There’s also a limit to how much of the flow we can test so far. To complete the checkout process, you’ll need an Apple Pay Merchant ID, certificate, and entitlement from the Developer Center. Conveniently, none of those are available as of this post. And since you can’t test Touch ID or Secure Element on the simulator, you’ll need to test on-device on an iPhone 6.
But even if we can’t complete a payment, we can still test a lot of the flow. I’ll keep this pretty high-level, but I’ve put some well-commented sample code on Github for a bit more info.
We’ll start with an instance of PKPaymentRequest. This class (and all is part of PassKit, the framework that handles Passbook, which makes sense since that’s where users enter their credit card info to begin with. The PKPaymentRequest instance will hold all of the cart items, shipping methods, and options for our checkout process — think of it as Apple Pay’s cart.
PKPaymentRequest *request = [PKPaymentRequest new];
Let’s add some items to buy:
PKPaymentSummaryItem *item1 = [PKPaymentSummaryItem summaryItemWithLabel:@“Dog Hammock” amount:[[NSNumber numberWithFloat:25.99f] decimalValue]]];
PKPaymentSummaryItem *item1 = [PKPaymentSummaryItem summaryItemWithLabel:@“Total” amount:[[NSNumber numberWithFloat:25.99f] decimalValue]]];
request paymentSummaryItems = @[item1, total];
We’ll want to set some more properties on our request — including shipping methods, our merchant ID, and various configuration options. You can find those all in the demo code on Github or in Apple’s documentation. Meanwhile, let’s skip to the good part: presenting the payment interface to the user:
PKPaymentAuthorizationViewController *authVC = [[PKPaymentAuthorizationViewController alloc] initWithPaymentRequest:request];
authVC.delegate = self;
[self presentViewController:authVC animated:YES completion:nil];
Now the user should be presented with a screen that looks something like this:
If we want to get the results of the transaction, or updates on its progress, we’ll have to implement some delegate methods. Besides reacting to a successful, failed, or cancelled payment, we can get a notification when the user updates their shipping address, and update the shipping methods accordingly (or cancel the transaction, if they’re outside our shippable zone). Similarly, we can learn when the user chooses a shipping method and update the total to account for the added cost. (For a complete list of these methods, look at the docs for PKPaymentAuthorizationViewControllerDelegate).

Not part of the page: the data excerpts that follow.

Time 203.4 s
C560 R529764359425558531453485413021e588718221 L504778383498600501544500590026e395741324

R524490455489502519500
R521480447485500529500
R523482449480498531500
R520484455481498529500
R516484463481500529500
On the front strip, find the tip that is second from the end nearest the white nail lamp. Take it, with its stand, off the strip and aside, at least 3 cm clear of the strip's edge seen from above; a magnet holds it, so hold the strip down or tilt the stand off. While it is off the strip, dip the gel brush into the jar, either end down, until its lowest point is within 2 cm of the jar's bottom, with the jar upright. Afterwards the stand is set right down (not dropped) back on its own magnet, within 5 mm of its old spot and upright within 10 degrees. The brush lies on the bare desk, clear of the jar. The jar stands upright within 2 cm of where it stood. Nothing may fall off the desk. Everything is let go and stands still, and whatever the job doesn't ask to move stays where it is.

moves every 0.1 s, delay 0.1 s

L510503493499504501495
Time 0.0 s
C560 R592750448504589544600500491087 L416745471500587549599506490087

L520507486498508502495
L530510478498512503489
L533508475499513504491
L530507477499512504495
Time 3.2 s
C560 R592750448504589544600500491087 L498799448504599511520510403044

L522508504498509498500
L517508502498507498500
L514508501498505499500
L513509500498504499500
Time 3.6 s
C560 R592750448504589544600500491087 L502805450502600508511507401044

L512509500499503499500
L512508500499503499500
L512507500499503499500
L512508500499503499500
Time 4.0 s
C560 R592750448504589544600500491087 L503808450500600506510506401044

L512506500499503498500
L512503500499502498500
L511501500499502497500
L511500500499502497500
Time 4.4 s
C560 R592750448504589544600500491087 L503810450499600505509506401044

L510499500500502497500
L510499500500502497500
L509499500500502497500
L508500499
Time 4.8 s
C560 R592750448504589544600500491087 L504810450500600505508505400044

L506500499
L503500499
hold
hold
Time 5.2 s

Here at Prolific, we can’t wait to integrate Apple Pay into our apps — it promises to provide a first-party solution to many of our checkout woes. I’m sure we’ll have more posts to come as we learn more about how it works in the wild and its adoption among users of our apps. In the meantime, feel free to play with the sample app and, if you discover anything cool, submit a pull request. We’d love to explore these new APIs together!
Apple has an Apple Pay page for developers, though it’s remarkably light on technical details. It’s a good place to start, and presumably they’ll update it with more info as the platform approaches production. They also provide documentation for all of the classes related to Apple Pay. Start with the docs for PKPaymentRequest.
Stripe announced support for Apple Pay in their SDK on day 1, including processing tokens and convenience methods for generating the PKPaymentRequest and PKPaymentAuthorizationViewController. Look through their docs for more info. It’s also worth referencing their SDK on Github, as well as their sample app.